In dieser Hinsicht ist es wichtig, nochmals zu betonen, dass die IARC hochfrequente elektromagnetische Felder als möglicherweise krebserregend eingestuft hat (Gefahrenklasse 2B). Vor weniger als zwei Jahren änderte diese wichtige internationale Behörde ihre Einstufung von „keine schlüssigen Beweise für eine Gesundheitsgefährdung“ auf „möglicherweise krebserregend“. Die ICNIRP bekräftigt jedoch weiterhin:

„Die sich anhäufenden Belege sprechen tendenziell gegen die Hypothese, dass die Verwendung von Mobiltelefonen bei Erwachsenen Hirntumoren verursachen kann.“ (vgl. Boice & Tarone, 2011)

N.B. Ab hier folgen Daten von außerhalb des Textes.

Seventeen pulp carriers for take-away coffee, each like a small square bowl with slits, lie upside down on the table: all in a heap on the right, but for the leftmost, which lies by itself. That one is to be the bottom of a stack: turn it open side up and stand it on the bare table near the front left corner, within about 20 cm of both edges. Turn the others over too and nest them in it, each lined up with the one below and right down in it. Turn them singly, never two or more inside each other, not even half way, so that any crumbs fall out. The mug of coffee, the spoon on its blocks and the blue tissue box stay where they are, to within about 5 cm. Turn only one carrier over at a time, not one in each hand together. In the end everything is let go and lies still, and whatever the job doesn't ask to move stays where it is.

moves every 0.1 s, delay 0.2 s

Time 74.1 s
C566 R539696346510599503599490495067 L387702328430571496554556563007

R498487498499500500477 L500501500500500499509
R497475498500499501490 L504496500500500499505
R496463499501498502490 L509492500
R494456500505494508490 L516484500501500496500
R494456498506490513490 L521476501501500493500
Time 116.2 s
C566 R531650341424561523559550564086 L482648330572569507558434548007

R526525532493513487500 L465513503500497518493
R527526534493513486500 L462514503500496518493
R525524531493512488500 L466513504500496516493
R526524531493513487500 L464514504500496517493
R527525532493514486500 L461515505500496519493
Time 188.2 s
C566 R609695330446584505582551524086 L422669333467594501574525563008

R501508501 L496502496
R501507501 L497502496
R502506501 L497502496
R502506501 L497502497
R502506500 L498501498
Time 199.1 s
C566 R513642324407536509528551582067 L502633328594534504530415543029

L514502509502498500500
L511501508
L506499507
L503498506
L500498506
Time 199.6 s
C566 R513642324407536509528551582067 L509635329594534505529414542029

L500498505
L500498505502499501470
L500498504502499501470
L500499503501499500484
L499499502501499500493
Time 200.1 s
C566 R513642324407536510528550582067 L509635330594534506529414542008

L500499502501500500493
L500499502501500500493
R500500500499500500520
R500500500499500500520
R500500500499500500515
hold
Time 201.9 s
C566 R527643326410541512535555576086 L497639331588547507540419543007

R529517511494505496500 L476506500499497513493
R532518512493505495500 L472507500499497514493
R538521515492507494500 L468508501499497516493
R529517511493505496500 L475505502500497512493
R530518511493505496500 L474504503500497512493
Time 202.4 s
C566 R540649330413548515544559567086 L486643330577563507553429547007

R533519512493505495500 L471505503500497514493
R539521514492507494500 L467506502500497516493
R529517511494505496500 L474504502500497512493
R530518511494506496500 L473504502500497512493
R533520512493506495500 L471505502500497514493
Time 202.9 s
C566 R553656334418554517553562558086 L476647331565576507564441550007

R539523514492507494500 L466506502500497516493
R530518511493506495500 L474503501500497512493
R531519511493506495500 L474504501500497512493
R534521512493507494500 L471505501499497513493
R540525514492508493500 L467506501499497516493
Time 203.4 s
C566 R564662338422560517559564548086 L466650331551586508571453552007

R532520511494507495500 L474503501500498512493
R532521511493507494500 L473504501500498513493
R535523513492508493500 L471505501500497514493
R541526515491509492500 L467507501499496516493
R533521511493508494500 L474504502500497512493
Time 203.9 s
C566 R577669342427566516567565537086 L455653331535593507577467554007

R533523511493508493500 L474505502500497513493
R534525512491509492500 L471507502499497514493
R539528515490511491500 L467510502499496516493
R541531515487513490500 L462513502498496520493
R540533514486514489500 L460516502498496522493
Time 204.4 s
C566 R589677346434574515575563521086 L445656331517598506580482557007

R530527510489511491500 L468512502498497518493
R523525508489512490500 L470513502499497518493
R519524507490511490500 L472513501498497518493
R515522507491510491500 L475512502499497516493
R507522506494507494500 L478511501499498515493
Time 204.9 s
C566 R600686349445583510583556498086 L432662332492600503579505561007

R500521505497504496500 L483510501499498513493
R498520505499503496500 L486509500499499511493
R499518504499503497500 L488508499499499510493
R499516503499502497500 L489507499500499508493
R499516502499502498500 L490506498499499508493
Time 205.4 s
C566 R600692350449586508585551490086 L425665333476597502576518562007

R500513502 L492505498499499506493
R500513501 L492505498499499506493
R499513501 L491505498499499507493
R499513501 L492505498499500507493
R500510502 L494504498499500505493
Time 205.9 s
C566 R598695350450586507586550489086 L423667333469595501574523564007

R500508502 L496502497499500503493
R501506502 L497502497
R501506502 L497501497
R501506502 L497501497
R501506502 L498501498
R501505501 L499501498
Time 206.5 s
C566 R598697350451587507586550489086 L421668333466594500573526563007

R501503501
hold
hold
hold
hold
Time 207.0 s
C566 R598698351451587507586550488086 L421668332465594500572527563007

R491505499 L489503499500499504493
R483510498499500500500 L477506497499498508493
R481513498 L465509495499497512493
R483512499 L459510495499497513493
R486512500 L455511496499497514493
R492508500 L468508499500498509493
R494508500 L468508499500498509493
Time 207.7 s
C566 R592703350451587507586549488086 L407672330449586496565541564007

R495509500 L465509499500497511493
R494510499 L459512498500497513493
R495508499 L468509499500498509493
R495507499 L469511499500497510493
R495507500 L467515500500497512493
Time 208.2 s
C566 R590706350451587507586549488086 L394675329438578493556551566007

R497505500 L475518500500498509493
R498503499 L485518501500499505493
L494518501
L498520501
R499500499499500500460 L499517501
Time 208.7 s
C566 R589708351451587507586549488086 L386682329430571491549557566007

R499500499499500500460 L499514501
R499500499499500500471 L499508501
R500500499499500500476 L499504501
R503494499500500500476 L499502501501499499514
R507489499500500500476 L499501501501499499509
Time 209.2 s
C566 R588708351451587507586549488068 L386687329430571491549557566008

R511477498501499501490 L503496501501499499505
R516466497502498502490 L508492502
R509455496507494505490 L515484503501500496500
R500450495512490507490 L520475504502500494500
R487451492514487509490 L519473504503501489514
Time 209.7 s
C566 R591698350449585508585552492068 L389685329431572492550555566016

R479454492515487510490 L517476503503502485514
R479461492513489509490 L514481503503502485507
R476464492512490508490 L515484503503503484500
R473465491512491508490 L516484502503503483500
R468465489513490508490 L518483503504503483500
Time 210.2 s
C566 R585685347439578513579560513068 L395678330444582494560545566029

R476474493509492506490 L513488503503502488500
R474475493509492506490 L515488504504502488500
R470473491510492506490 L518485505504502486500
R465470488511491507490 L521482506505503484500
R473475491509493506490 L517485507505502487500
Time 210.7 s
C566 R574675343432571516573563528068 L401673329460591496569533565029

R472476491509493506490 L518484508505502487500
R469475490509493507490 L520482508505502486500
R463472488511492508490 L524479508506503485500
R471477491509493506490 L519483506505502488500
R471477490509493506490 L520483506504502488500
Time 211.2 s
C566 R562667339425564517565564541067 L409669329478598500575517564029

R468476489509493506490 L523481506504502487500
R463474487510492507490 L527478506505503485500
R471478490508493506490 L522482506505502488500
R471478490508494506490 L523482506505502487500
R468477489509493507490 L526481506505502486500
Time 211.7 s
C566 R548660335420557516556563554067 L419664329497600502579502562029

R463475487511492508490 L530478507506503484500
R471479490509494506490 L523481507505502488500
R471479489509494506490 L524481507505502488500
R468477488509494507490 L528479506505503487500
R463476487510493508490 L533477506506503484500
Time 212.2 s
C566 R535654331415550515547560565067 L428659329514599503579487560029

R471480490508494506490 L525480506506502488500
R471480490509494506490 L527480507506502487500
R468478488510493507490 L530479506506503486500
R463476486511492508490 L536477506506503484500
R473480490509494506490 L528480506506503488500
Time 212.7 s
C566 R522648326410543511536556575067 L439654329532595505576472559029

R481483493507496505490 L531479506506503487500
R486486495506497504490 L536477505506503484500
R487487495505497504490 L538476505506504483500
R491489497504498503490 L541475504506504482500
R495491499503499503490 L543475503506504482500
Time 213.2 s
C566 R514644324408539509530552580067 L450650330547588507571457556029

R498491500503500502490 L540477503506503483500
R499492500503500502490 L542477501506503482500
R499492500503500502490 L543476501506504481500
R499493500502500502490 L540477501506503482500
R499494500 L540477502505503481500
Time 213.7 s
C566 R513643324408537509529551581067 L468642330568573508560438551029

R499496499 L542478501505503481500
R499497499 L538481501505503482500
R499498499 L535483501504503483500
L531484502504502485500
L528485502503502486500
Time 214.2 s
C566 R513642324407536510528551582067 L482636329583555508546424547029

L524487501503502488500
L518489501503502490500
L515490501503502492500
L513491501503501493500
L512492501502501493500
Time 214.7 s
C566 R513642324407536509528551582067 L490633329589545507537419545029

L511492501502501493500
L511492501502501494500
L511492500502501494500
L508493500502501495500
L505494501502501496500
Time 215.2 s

Damit stellt sich die Frage, warum die ICNIRP eine solche Haltung einnimmt. Wir möchten zwei verschiedene, sich letztlich ergänzende Antworten geben. Erstens: Der größte Teil der Finanzausstattung der ICNIRP kommt von der Industrie. Und zweitens (wichtiger): Die meisten Mitglieder der ICNIRP sind Ingenieure und Techniker, in deren Augen nur thermische Effekte relevant sind.

Es ist Zeit, dass Wissenschaftler – besonders Strahlenbiologen und Bioelektromagnetismus-Forscher – endlich ihre Stimme erheben. Es ist Zeit, die potenziellen Gefahren der immer stärker werdenden Hintergrundstrahlung für die menschliche Gesundheit zu erkennen und zu bewerten. Die Entwicklung der Nuklearmedizin und der Kernenergie hebt das Strahlungsniveau auf dem gesamten Planeten zusätzlich an, wobei die Auswirkungen der Katastrophen von Tschernobyl und Fukushima noch gar nicht eingerechnet sind (vgl. Akahane et al., 2012; Grigoriev, 2012c).

Kommentare

06. Januar 2014, 11:44 Uhr, permalink

Fritz Weber

Sie schreiben: "Seit über einem halben Jahrhundert arbeitet eine Gruppe [...] mit dem Begriff 'SAR'."
Haben Sie nähere, verbindliche Informationen darüber, wann konkret (und von wem) die SAR-Methode entwickelt wurde? Ich bin leider bisher nicht fündig geworden. Ihre Erwähnung ist für mich der erste Hinweis. Woher stammt er?

14. März 2014, 10:54 Uhr, permalink

Micaele Demandgovic

Hallo ich bin auch ein unkontrollierbares Experiment.